Actually, the above headline, meant to convey the obscurity of the town and the parallels with the Lancashire club's similar rags to riches tale, is a little misleading. Wigan, in comparison with the small town of 47,000-odd people just north of Valencia whose team have just qualified for the Champions League semi-finals, is a veritable metropolis of 81,203 souls. Although, in defence of the Latics, Vila-real does not possess a competing rugby league club of any note....

The magnitude of Villarreal's achievement is underlined by a perusal of the club's history. Like Wigan Athletic, who spent much of their history bouncing between various regional and non-League divisions before election to the Football League in 1977, their past is an inconsequential one. From their foundation in 1923 - their first board included a chemist, a bank official and a postal worker - until their promotion to the country's second tier in 1992/93, save for a brief two season period in the Segunda Division from 1970-72, they inhabited the lower reaches of Spanish football.

Accession to the second division seemed achievement above their station enough for the Sub-Mari (the club's nickname is the 'Yellow Submarines', in reference to the colour of their jerseys), their attendances averaging around 3,500 and their finances impecunious. However, just as Dave Whelan's sports-goods millions were diverted toward the aim of propelling Wigan Athletic into the Premiership, so too, in 1997, did local ceramics millionaire Fernando Roig Alfonso bestow his largesse upon Villarreal.

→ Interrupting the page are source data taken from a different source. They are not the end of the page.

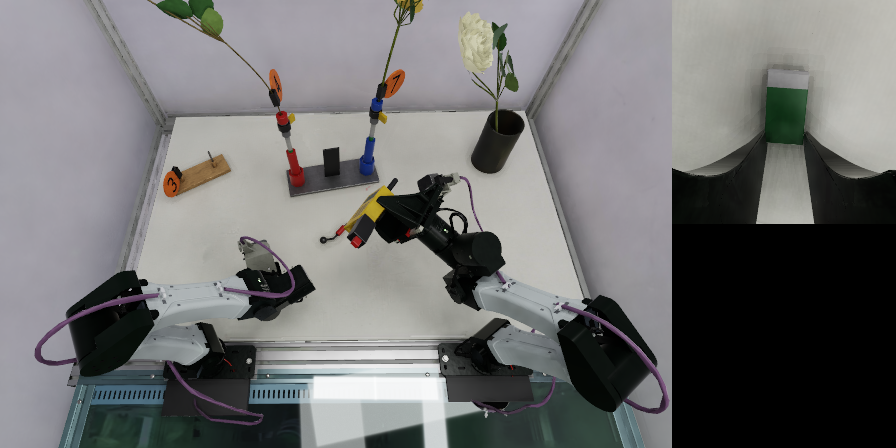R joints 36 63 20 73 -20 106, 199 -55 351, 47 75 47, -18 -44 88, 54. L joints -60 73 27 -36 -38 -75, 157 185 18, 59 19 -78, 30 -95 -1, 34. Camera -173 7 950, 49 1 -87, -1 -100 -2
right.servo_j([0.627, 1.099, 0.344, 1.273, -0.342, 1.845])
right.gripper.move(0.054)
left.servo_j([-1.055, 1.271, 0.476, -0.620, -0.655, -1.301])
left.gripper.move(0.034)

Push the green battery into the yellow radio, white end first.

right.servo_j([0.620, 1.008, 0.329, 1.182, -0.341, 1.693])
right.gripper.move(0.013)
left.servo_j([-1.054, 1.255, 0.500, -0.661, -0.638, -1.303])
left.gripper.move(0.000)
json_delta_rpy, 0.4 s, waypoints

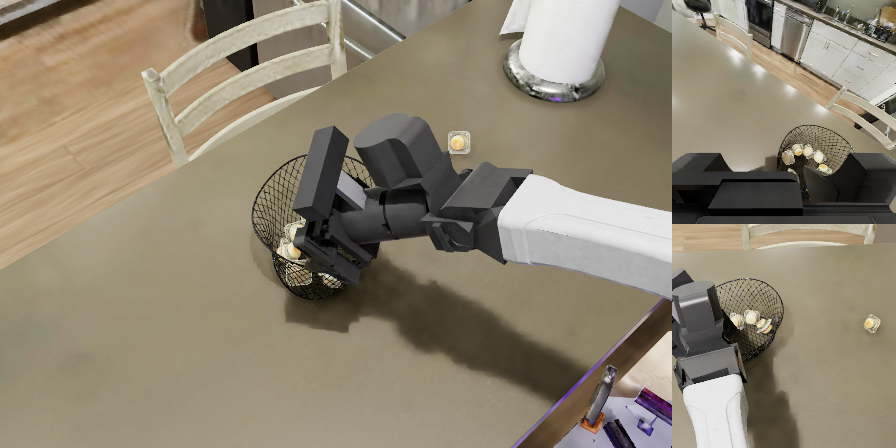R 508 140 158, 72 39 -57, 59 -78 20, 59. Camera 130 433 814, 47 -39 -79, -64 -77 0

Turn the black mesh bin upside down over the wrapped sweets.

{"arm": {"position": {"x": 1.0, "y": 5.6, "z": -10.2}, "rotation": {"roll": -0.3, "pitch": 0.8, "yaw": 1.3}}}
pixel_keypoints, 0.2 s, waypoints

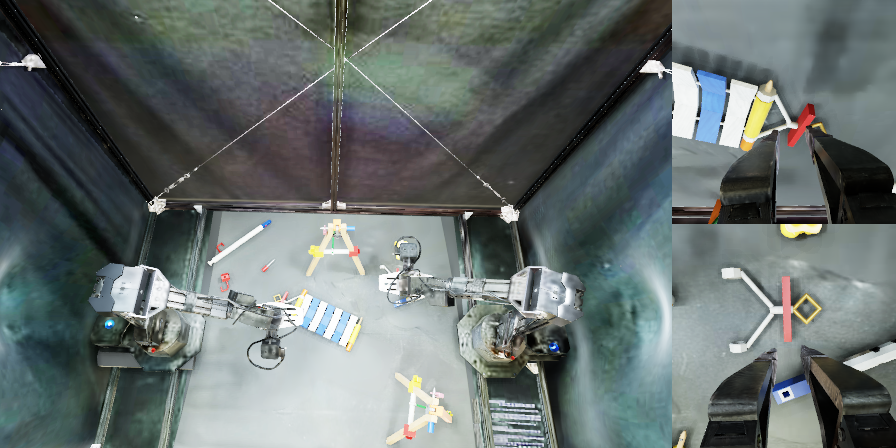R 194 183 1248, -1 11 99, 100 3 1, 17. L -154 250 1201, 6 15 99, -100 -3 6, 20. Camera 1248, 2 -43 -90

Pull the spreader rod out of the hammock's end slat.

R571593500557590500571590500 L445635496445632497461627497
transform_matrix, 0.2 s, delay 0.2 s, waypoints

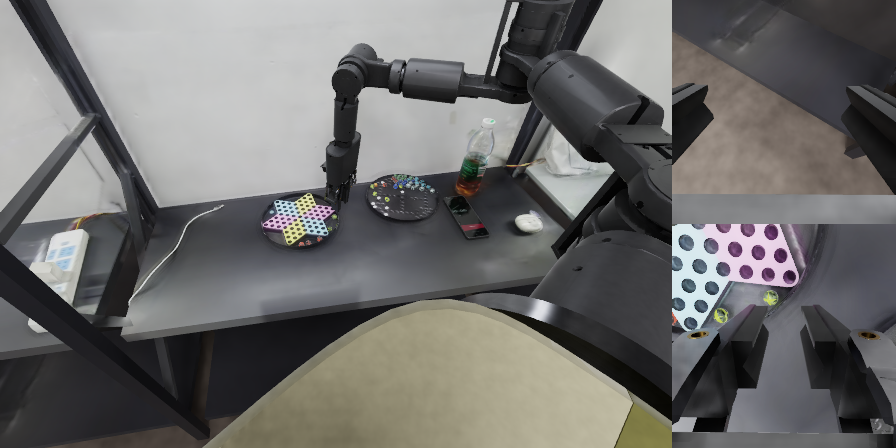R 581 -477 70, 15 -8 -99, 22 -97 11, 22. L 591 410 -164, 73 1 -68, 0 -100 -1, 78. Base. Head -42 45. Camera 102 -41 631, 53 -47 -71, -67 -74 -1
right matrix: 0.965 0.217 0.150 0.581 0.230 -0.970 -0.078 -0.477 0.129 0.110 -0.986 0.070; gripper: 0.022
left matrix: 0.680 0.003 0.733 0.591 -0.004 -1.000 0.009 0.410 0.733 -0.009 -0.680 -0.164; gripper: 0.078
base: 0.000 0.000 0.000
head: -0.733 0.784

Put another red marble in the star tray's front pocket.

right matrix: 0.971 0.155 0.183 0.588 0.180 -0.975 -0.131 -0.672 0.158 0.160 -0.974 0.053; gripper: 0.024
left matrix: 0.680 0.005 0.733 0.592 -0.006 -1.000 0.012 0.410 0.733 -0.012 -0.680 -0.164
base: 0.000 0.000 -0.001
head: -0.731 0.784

Despite Roig's wealth and ambition for the club, the trajectory upon which Villarreal then embarked - which reached its apex so far with the elimination of mighty Inter Milan in Tuesday nights Champions League quarter-final - was still as stunning as it was unlikely. Promotion to the Primera Liga was achieved in 1998. Although they were relegated that season, they returned to the top-flight in 2000 and have remained there ever since. They won the Intertoto Cup in 2003 and 2004, and also reached the UEFA Cup semi-finals in the latter season.

Their recent success has been built around a resolutely South American core. Of the fourteen players involved on Tuesday night, eight were of South American origin, as is coach Manuel Pellegrini, who hails from Chile. Argentinians Juan Roman Riquelme - whose sublime skills were deemed surplus to requirements at Barcelona - Diego Forlan, Juan Pablo Sorin, and goalscorer Rodolfo Arruabarrena have been key to Villarreal's progress, their policy of purchasing low-cost foreigners instead of over-priced natives mirroring that other Lancastrian success story, Bolton Wanderers under Sam Allardyce.

And so Villarreal will take the field at Highbury in a fortnight's time understandable underdogs, comparative minnows in terms of history, achievement and riches: when Arsenal were winning their three League titles in a row under Herbert Chapman, Villarreal were celebrating winning the 1st Regional category Championship. But the club from the tiny Spanish town's stellar progression appears to be taking little of notice of football's traditional power-structure, and, suddenly, no-one is writing them off.